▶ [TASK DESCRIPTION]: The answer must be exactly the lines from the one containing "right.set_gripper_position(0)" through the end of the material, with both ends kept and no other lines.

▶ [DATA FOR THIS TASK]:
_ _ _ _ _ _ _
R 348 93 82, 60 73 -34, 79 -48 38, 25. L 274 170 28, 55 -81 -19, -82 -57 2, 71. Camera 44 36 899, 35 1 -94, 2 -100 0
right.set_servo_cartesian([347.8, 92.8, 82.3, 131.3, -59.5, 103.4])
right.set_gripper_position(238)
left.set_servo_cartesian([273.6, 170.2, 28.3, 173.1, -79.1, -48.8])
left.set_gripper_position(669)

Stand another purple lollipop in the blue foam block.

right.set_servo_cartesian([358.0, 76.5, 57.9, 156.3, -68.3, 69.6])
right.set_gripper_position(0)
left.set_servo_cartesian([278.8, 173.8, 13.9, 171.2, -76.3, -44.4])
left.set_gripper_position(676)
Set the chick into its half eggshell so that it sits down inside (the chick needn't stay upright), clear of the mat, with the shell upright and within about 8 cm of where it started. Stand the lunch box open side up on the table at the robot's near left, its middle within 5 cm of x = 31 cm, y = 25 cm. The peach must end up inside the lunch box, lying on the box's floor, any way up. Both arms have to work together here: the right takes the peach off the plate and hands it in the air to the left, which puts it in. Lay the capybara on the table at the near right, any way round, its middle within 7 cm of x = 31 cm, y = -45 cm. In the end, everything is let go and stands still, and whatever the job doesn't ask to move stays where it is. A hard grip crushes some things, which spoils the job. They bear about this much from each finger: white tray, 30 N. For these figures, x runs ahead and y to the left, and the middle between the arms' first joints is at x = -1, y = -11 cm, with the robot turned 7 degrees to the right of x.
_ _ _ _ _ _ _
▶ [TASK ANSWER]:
right.set_gripper_position(0)
left.set_servo_cartesian([278.8, 173.8, 13.9, 171.2, -76.3, -44.4])
left.set_gripper_position(676)
Set the chick into its half eggshell so that it sits down inside (the chick needn't stay upright), clear of the mat, with the shell upright and within about 8 cm of where it started. Stand the lunch box open side up on the table at the robot's near left, its middle within 5 cm of x = 31 cm, y = 25 cm. The peach must end up inside the lunch box, lying on the box's floor, any way up. Both arms have to work together here: the right takes the peach off the plate and hands it in the air to the left, which puts it in. Lay the capybara on the table at the near right, any way round, its middle within 7 cm of x = 31 cm, y = -45 cm. In the end, everything is let go and stands still, and whatever the job doesn't ask to move stays where it is. A hard grip crushes some things, which spoils the job. They bear about this much from each finger: white tray, 30 N. For these figures, x runs ahead and y to the left, and the middle between the arms' first joints is at x = -1, y = -11 cm, with the robot turned 7 degrees to the right of x.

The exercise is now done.